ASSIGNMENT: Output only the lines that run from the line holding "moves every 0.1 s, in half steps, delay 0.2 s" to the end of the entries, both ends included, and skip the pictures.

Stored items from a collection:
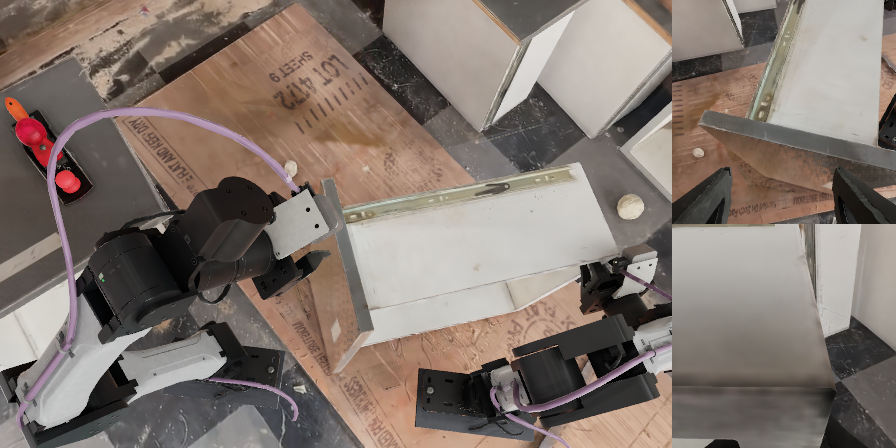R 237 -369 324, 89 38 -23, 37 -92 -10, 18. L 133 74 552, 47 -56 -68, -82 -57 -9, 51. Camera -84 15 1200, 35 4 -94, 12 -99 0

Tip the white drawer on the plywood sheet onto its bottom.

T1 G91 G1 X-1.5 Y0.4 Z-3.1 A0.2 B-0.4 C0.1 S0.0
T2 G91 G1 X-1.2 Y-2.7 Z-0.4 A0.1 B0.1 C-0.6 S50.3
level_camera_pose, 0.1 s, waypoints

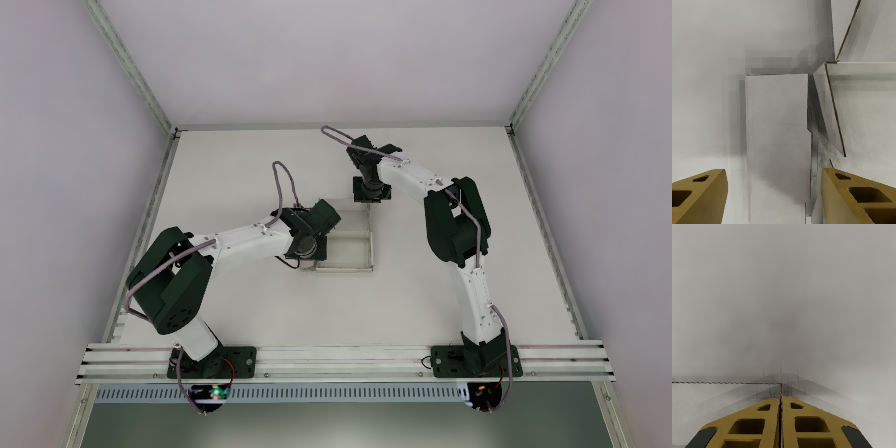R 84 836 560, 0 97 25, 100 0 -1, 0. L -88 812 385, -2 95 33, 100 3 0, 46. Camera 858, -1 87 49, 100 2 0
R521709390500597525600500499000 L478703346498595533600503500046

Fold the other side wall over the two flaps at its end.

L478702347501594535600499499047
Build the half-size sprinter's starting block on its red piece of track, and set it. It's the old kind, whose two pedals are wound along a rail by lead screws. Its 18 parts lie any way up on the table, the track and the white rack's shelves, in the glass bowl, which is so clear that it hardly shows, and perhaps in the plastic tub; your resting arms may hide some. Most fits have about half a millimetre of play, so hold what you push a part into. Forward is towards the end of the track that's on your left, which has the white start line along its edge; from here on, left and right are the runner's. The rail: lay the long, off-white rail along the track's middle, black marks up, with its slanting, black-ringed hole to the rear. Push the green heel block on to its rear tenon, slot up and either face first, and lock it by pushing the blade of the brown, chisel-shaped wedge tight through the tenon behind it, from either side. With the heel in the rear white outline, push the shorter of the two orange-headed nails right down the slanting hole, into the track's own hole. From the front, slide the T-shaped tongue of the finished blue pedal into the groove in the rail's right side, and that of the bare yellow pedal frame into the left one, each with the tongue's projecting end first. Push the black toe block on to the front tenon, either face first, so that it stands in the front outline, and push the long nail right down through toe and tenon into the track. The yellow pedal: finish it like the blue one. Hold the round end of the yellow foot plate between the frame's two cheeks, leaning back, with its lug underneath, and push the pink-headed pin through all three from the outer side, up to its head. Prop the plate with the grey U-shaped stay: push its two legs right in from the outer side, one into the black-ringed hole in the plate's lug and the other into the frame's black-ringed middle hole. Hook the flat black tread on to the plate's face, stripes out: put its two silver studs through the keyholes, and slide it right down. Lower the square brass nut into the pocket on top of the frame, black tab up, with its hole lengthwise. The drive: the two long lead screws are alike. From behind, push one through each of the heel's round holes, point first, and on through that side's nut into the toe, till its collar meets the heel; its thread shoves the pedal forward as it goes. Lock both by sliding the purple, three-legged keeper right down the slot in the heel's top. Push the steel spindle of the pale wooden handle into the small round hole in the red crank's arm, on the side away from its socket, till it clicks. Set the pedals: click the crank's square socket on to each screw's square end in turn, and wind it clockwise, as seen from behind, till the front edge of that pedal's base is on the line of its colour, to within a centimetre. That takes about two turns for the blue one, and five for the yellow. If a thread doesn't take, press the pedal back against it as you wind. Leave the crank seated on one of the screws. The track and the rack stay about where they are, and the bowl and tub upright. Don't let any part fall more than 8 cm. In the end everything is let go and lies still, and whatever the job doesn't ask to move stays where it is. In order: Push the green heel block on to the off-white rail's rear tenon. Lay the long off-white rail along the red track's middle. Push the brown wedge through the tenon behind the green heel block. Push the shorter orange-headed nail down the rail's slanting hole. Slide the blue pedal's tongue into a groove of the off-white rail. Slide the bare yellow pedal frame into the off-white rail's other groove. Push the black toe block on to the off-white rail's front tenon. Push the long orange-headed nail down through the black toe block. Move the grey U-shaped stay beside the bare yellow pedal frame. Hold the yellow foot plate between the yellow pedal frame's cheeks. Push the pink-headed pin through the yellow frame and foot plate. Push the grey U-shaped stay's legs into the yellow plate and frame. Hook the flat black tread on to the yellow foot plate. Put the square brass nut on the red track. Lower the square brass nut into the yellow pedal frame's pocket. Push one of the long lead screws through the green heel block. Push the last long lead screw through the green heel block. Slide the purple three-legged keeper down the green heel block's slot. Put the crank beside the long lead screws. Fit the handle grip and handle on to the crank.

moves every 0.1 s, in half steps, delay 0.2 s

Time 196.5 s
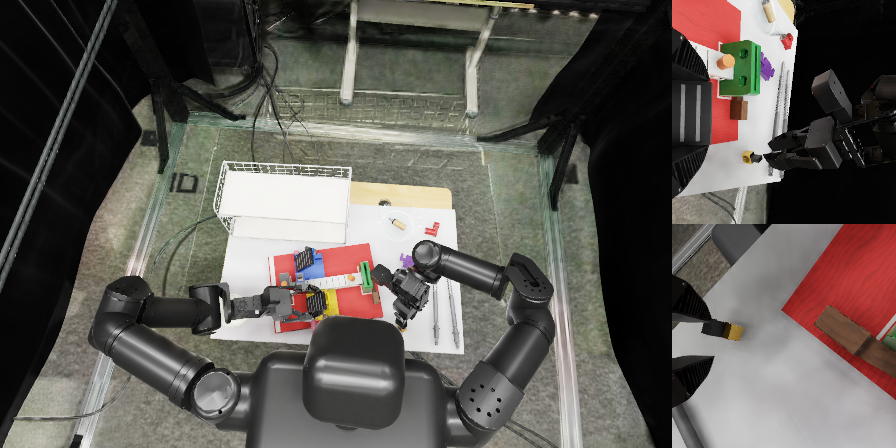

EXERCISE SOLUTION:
moves every 0.1 s, in half steps, delay 0.2 s

Time 196.5 s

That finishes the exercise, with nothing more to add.